Mothering has changed me in ways I didn’t know it would.  It has built me up and broke me apart.  Being a mom has brought me closer to what truly matters to me.  I have gained a deeper relationship with my God, my self and my family.  It has granted me the sweetest moments of love, pure and true.  Each time one of my children holds my face in their sweaty little grip to kiss me gently or they give me eskimo kisses I feel that love.  And I have seen God in their love for each other.  Sure, they can fight to the death at times, but those fights are few compared to the countless times I have caught them doing right by one another.  They help one another, they stick up for one another and they go on great-caped adventures around our home together.  I have also seen God in their love of all creation.  During the times we slow down, we become grass-stained, freckle-faced and sun-kissed together.  Those days make mothering feel long in a good, carefree way.
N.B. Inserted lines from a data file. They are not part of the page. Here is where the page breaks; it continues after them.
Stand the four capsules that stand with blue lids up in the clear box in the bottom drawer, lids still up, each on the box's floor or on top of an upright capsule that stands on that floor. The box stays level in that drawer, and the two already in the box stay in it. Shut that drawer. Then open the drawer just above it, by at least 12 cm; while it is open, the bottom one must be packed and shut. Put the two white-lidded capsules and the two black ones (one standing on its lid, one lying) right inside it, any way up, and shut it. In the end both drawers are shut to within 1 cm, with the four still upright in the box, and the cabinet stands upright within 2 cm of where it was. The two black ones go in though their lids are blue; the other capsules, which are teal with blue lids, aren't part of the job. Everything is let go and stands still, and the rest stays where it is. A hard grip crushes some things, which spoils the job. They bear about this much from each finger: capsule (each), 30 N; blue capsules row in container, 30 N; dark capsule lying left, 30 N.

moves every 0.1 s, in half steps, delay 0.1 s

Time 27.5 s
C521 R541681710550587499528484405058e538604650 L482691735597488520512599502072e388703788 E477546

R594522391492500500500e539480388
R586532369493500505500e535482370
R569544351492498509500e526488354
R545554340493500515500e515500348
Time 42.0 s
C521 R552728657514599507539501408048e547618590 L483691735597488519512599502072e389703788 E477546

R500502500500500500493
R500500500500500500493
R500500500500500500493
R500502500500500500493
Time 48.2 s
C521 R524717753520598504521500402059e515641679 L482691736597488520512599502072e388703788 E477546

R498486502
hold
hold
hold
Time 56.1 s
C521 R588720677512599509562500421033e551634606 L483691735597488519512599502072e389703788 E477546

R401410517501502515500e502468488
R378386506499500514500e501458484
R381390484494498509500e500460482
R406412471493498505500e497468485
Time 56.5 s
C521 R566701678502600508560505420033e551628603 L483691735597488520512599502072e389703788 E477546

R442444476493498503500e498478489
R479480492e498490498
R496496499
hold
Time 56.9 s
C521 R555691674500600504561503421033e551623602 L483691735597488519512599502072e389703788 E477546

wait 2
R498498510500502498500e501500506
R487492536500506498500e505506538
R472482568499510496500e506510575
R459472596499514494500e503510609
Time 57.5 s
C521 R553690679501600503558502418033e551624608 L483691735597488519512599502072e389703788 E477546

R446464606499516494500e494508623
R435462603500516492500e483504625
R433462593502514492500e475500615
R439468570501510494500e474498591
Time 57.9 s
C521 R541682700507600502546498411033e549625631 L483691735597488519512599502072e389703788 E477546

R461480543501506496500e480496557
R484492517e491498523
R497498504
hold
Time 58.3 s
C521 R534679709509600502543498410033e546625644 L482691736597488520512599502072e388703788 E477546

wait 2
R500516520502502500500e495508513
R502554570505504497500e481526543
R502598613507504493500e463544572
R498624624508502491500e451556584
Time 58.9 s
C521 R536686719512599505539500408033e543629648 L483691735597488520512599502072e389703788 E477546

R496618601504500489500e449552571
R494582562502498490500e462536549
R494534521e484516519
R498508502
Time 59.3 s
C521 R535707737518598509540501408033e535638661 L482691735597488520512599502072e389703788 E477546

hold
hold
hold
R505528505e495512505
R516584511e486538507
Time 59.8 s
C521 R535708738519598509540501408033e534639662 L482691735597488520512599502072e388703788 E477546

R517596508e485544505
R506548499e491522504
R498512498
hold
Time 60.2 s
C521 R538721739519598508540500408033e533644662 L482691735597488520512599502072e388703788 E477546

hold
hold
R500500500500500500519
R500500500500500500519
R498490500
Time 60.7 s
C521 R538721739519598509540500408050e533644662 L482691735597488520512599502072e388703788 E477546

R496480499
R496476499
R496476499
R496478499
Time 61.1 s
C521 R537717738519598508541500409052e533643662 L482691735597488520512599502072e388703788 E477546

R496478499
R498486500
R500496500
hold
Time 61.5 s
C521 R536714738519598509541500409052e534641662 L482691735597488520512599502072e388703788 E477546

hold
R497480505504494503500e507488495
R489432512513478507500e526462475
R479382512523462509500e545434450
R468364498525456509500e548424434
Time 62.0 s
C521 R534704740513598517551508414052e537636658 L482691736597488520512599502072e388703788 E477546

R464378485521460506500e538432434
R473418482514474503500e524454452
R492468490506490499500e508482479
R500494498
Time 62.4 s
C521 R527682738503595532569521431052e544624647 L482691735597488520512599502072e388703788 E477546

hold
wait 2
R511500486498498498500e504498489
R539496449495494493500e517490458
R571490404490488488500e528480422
The long and short of it is that someday we will swear all the carefree and stress-filled days went faster than we ever thought possible.  If only God would let us push pause, I know we all would.  Here is a glimpse of my paused world maybe you feel the same.  

~ I would pause to have the table full of clanking silverware, dropped napkins, spilled milk that floods everywhere to feel bliss.

~ I would pause to have full beds of the ones we love under the same roof each night to feel peace.

~ I would pause to be the one our children turn to no matter if it is a fly they know for sure is a “bee” or a scary dream that they need to be comforted from.

~ I would pause to be the short order cook/nutritionist who wants to raise healthy people.

~ I would pause to be the one that hugs when they bubble over for no good reason when hormones have started to wreck their bodies, minds and spirits.

~ I would pause to be the one that teaches them to find God in everything around them and in everyone they meet.

In the long and the short of our days, I am praying for you and I to fully sit in the brevity and choose to honor the moments we have been given.  God has chosen us to be a guide in our children’s lives. We point out the path and then let them lead the way.  They are to be our guide as well to bring us back to what truly matters.

Let your children guide you this summer and let’s all enjoy the days we are blessed with.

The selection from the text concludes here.